Jewish World Review June 26, 2002 /16 Tamuz, 5762
The evolution of eminent domain is the story of the lasting power of Supreme Court decisions to alter the American cultural fabric
For generations, the descendants of Bahamian conch fishermen and their
families have lived in Riviera Beach, Florida. They would like to stay
there, in part because Riviera Beach is one of the few affordable
waterfront towns remaining in the state. But in all probability, they will
not be able to.
Over the winter, the city council approved the development of "Harbor
Village" by commercial yachting, shipping and tourism companies. The
project would involve razing about 1,000 homes.
The Riviera Beach families are not alone. Across the US, towns, cities and
state governments are allowing businesses to acquire private property by
stretching state and federal constitutions. It sounds like a tale of
bigfoot capitalism. But it is really a tale of bigfoot government. It is
also a reminder of how Supreme Court rulings can alter the fabric of social
life over decades.
The nominal goal of projects such as Harbor Village is economic
development. But while new stadiums or new malls may make political sense,
not all of them generate the growth or social benefit they promise. Indeed,
a similar development in Riviera Beach - albeit on a smaller scale -
foundered earlier. And public sector greed is at work: municipalities hope
their projects will bring revenue for their coffers.
The trend, being local, is hard to resist at a national level. But there
has been one effort, known as the Castle Coalition, as in "My home is my
castle" (www.castlecoalition.org), backed by the Institute for Justice, a
libertarian legal group. Its allies include both individual property owners
and Green parties in some states.
The story begins with the nation's founders, who feared "the despotic
power" of either the British Crown or a new federal government to assail
property rights. In the fifth amendment of the US constitution, they wrote:
"nor shall private property be taken for public use, without just
compensation". The states duly replicated the terminology in their
The issue is the meaning of "public use". It used to be clear: military
bases, highways and so on. But over the years, cities began expanding the
notion of "public use" to include "a public purpose" and even "public
benefit". Some used it to justify levelling poor neighbourhoods in order to
build something better.
In this, they won crucial Supreme Court backing. In a 1954 case, Berman vs
Parker, the court ruled that an urban renewal project involving the
compulsory transfer of families' and landlords' property to developers in
south-west Washington was allowable under the constitution because it
represented slum clearance. This ruling led to many others by lower courts,
making possible the widespread urban renewal programmes of the 1960s and
Matters were made all the easier by the fact that many of the properties at
issue were rentals. Slum landlords made easy targets. Indeed, the
expropriation of landlords enjoyed wide political backing. This was the US
version of Latin American land reform.
But the tower blocks that supplanted smaller-scale homes did not improve
the quality of life. On the contrary, they soon became centres of crime
more dangerous than anything that had preceded them. The shift prompted
Jane Jacobs to write The Death and Life of Great American Cities, a 1960s
eulogy for lost neighbourhoods. Today, any number of redevelopments and
public housing projects - Chicago's South Side being a prime example- are
now regarded as the cause of blight, rather than the cure. The tendency is
now to help the poor become homeowners, because property is viewed as the
key to social mobility.
Despite this, "public purpose" and "public benefit" legal actions continued
unabated. Indeed, there was a further change. Rather than merely claiming
blighted land for urban renewal projects, local governments began to claim
all types of property on behalf of private businesses. The argument was
that those businesses would be able to put the land to better economic use.

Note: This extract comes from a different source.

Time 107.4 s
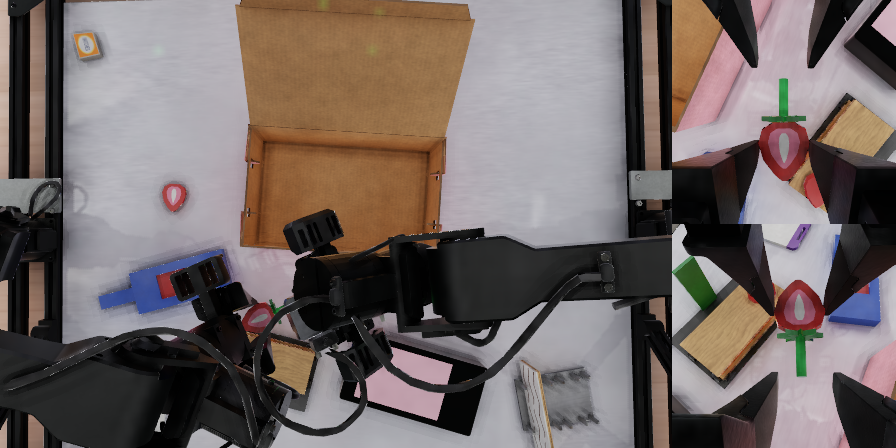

Sometimes "public benefit" condemnations are really about simple business
competition. The saddest example of abuse was the city of Detroit's
decision in the early 1980s to raze a working-class neighbourhood,
Poletown, in order to allow General Motors to expand its manufacturing
facility. Poletown was not a slum; it merely blocked an opportunity for
Detroit to please GM.
Then there was the Archie family, which lived for generations on a 24-acre
plot near Jackson, Mississippi, then was ordered off its property to make
way for a Nissan plant. The Archies were offered compensation but, as
Alonzo Archie noted, this was not the point: "You can buy a house but you
cannot buy a home."
The Archies sued and the state and Nissan backed down. But such an outcome
tends to be rare. In general, the cards are stacked in favour of
governments and their corporate allies. "Who is for expropriation and
redevelopment? All the leaders of the town," says Scott Bullock, a lawyer
who works with the Castle Coalition and the Institute for Justice. Local
politicians, businesses and even the press tend to cheerlead for
redevelopment. What is more, small landowners can rarely afford strong
legal representation if they want to fight developments.
Lately, some courts have shown some appreciation for the property rights
side of the debate. Illinois's supreme court ruled recently that "revenue
expansion alone does not justify" condemnation or expropriation. In the
case the court was considering, a private racetrack was trying to boot out
a neighbouring business in order to expand its car park.
But even now, local property owners tend to lose these legal fights. All
too often, "our town" becomes "their town".